Puede que inicialmente, dada la ligereza adolescente rendida a la autocomplacencia de las buenas intenciones que caracteriza a su estilo político, el presidente Zapatero se lanzara en esa dirección con el fin de consolidar el liderazgo dentro de su organización (Maragall) y en busca del objetivo de estrechar lazos con los partidos minoritarios para mantener sólidas mayorías parlamentarias tras los sucesivos comicios, autonómicos y generales, algo que era y es absolutamente legítimo. Pero el problema de fondo apareció cuando estas fuerzas políticas, principalmente nacionalistas, y determinados sectores de su partido (PSC, sobre todo, y PSE), demandan, y él ofrece, cambios radicales en la arquitectura constitucional sin pasar por los trámites que exige la Constitución de 1978 para efectuar su reforma, lo que impone sacar al PP del terreno de juego. Si a ello añadimos una personalidad política sectaria y la invocación del pasado para deslegitimar al otro gran partido que constituye el segundo pilar del sistema, nos encontramos en una situación de extrema gravedad. Y más, si cabe, cuando dichas alteraciones en la distribución del poder territorial se entrecruzan con cesiones políticas ante los terroristas a cambio del ansiado tanto de la paz.
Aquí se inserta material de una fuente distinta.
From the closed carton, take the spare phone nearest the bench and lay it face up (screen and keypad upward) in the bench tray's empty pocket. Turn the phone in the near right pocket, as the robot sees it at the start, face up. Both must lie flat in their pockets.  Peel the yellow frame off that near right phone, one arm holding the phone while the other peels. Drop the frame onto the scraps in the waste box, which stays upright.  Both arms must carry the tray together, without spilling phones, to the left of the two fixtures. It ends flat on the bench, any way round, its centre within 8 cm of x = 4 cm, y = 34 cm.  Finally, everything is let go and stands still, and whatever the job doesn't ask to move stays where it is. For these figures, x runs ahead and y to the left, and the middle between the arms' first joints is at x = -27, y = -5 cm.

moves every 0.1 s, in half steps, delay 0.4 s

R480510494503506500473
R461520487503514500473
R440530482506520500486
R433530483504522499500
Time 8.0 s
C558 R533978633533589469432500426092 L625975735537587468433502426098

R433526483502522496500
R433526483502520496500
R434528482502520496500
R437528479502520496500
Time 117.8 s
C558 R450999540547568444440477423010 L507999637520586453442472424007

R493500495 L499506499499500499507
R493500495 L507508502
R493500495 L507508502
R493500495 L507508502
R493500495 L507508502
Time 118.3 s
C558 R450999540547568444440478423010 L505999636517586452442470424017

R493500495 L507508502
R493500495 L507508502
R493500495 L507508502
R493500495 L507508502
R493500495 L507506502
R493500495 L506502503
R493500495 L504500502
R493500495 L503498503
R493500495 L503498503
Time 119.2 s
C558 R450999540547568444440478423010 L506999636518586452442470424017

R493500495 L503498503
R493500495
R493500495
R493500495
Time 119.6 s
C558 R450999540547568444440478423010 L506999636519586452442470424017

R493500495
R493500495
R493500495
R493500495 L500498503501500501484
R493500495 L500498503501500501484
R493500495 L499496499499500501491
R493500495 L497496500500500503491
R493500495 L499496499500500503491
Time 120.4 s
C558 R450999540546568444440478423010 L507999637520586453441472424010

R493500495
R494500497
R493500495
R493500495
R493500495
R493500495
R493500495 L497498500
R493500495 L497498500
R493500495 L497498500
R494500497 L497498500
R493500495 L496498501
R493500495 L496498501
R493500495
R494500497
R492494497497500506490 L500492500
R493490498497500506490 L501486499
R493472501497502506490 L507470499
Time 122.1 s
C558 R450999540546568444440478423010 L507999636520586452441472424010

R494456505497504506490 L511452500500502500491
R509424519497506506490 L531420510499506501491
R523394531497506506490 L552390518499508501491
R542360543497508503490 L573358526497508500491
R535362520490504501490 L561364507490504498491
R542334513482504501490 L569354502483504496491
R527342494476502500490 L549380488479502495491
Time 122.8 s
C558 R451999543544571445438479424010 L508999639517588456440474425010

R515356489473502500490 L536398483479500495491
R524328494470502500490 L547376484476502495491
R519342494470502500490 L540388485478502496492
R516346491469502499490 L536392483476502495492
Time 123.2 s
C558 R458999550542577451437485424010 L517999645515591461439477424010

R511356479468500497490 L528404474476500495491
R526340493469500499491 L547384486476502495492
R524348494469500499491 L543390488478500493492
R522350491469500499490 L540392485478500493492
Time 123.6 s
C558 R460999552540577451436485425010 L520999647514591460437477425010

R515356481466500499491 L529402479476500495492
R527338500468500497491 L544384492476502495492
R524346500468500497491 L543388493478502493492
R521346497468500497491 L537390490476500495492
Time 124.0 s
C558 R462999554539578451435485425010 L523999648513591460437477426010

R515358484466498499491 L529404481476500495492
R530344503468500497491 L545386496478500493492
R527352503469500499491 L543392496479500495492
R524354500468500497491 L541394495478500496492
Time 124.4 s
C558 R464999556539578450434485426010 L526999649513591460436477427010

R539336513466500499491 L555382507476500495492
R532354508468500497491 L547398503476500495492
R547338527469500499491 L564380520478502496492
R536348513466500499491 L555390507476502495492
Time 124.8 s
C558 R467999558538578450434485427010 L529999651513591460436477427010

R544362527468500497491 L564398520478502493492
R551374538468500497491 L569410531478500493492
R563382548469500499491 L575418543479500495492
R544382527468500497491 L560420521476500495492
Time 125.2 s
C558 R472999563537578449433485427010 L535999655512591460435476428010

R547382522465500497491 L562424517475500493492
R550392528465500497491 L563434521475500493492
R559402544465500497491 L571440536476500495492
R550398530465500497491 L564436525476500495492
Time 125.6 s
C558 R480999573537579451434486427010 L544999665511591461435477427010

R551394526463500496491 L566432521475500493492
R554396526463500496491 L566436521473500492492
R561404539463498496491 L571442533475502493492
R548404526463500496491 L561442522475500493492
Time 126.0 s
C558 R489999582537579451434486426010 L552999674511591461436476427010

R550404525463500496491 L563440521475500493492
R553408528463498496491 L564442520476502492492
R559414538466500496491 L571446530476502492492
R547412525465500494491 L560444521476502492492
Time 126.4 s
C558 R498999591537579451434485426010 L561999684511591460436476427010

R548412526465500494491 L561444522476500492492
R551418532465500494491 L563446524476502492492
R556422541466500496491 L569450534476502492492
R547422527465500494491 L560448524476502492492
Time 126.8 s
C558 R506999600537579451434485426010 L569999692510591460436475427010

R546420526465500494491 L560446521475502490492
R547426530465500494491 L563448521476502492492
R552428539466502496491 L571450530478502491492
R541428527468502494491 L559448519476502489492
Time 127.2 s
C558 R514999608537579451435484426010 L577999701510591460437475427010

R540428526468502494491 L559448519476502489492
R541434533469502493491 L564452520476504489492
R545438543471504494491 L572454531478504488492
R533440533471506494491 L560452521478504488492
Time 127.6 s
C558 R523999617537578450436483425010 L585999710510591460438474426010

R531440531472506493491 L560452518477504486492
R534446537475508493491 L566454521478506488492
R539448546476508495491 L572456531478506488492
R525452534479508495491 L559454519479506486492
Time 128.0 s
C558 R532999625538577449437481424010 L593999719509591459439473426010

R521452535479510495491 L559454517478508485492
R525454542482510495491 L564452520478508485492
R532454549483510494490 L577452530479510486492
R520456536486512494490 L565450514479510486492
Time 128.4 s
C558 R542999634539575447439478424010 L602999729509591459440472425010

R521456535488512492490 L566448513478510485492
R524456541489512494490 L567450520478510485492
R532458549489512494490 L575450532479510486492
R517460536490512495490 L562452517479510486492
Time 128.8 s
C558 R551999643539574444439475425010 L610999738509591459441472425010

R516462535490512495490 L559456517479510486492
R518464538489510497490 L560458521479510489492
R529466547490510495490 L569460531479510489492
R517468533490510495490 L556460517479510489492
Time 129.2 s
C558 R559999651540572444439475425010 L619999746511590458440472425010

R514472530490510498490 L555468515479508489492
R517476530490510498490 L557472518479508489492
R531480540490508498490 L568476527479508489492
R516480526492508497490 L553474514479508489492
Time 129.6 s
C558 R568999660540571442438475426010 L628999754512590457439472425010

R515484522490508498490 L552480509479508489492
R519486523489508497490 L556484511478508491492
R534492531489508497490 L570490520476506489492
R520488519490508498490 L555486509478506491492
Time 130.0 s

La recapitulación de todo este guirigay zapaterista se resume fácilmente advirtiendo que España se encuentra en una fase inicial de vuelta a la lacra histórica de la inestabilidad política.
Lo curioso y sintomático es que son muchas las voces de la izquierda, entre las que destacan renombrados politólogos, historiadores y constitucionalistas, junto a miembros de la antigua cúpula dirigente socialista de la etapa de gobierno de Felipe González, que no tienen el menor interés en beneficiar a la derecha, las que claman por la insensatez de los juegos de equilibrio con los que apuesta osada e irresponsablemente Zapatero. Anticipan un escenario en el que a corto o medio plazo éste fracase estrepitosamente, haciendo que la izquierda se desplome en una grave crisis. Sería ante este estropicio cuando los sectores más radicalizados de la derecha, aquellos que llevan emitiendo el discurso más apocalíptico y estridente, los que se cargarían de razón y podrían hacerse con la iniciativa, precisamente por haber previsto y, a su juicio, hecho posible el colapso, como ocurrió cuando se apuntaron el tanto de la caída de Felipe González.